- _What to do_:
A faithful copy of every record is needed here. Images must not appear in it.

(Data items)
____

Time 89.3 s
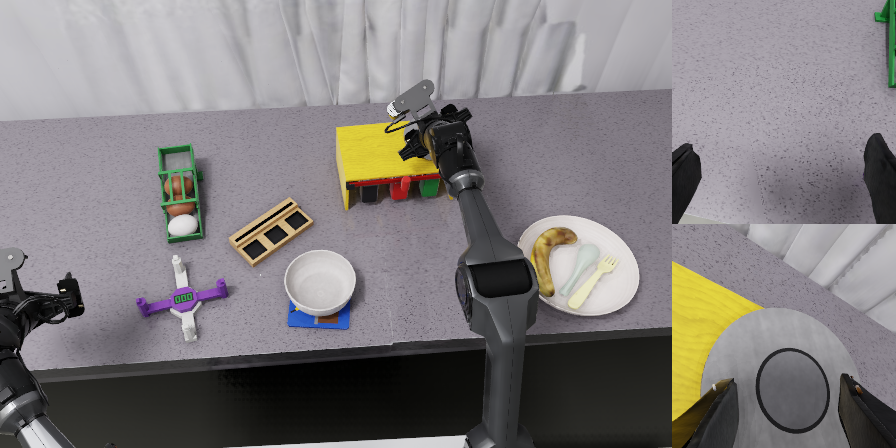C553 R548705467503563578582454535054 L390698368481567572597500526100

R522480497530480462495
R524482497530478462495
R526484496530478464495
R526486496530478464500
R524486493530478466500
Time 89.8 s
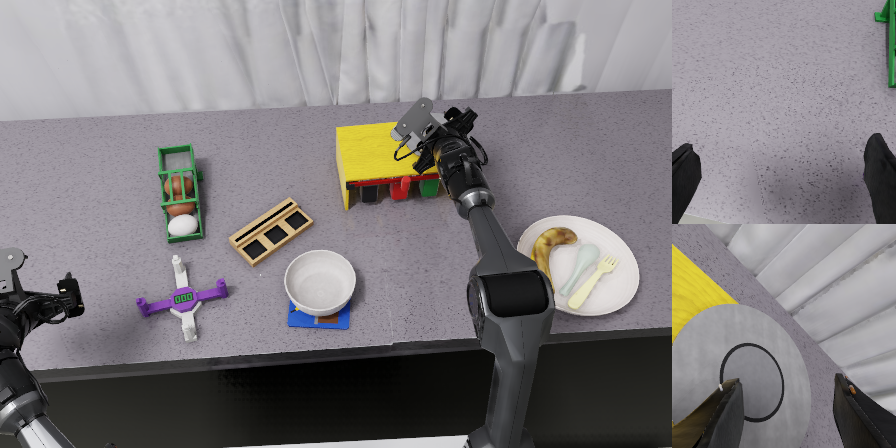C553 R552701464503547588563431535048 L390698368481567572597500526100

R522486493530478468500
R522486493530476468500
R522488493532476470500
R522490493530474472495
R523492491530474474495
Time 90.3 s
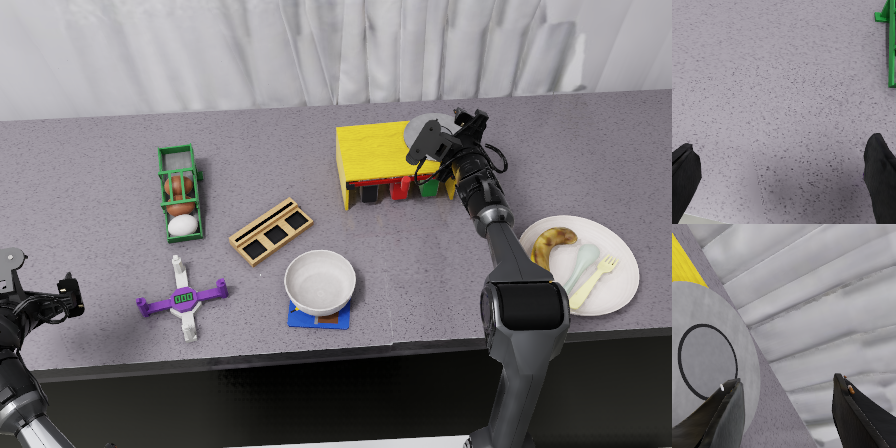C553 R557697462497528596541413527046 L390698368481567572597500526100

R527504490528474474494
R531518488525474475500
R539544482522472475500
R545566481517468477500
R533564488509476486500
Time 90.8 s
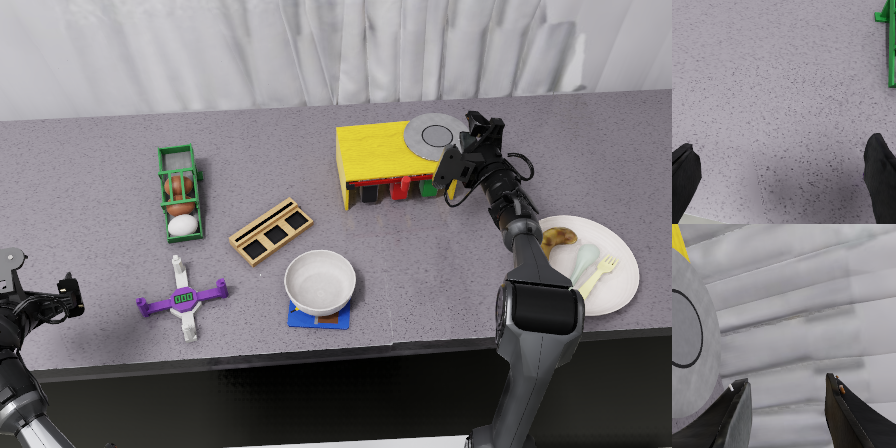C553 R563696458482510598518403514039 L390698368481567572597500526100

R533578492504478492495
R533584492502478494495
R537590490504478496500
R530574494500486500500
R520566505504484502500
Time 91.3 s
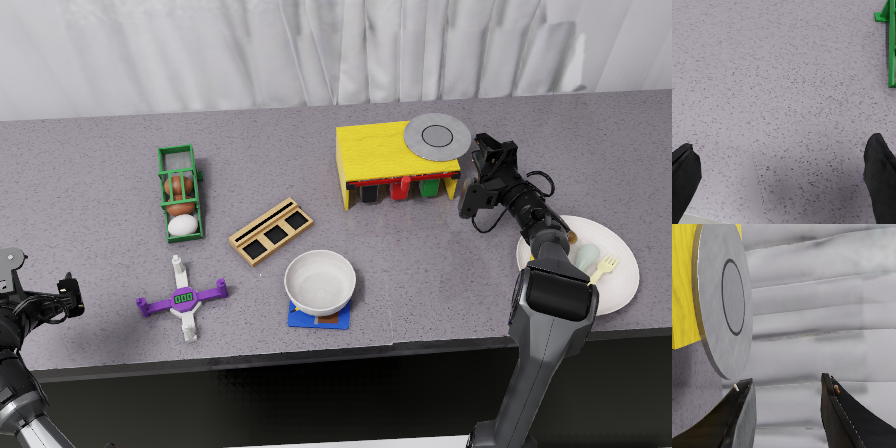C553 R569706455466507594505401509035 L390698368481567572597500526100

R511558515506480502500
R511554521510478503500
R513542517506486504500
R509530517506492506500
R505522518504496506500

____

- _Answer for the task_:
Time 89.3 s
C553 R548705467503563578582454535054 L390698368481567572597500526100

R522480497530480462495
R524482497530478462495
R526484496530478464495
R526486496530478464500
R524486493530478466500
Time 89.8 s
C553 R552701464503547588563431535048 L390698368481567572597500526100

R522486493530478468500
R522486493530476468500
R522488493532476470500
R522490493530474472495
R523492491530474474495
Time 90.3 s
C553 R557697462497528596541413527046 L390698368481567572597500526100

R527504490528474474494
R531518488525474475500
R539544482522472475500
R545566481517468477500
R533564488509476486500
Time 90.8 s
C553 R563696458482510598518403514039 L390698368481567572597500526100

R533578492504478492495
R533584492502478494495
R537590490504478496500
R530574494500486500500
R520566505504484502500
Time 91.3 s
C553 R569706455466507594505401509035 L390698368481567572597500526100

R511558515506480502500
R511554521510478503500
R513542517506486504500
R509530517506492506500
R505522518504496506500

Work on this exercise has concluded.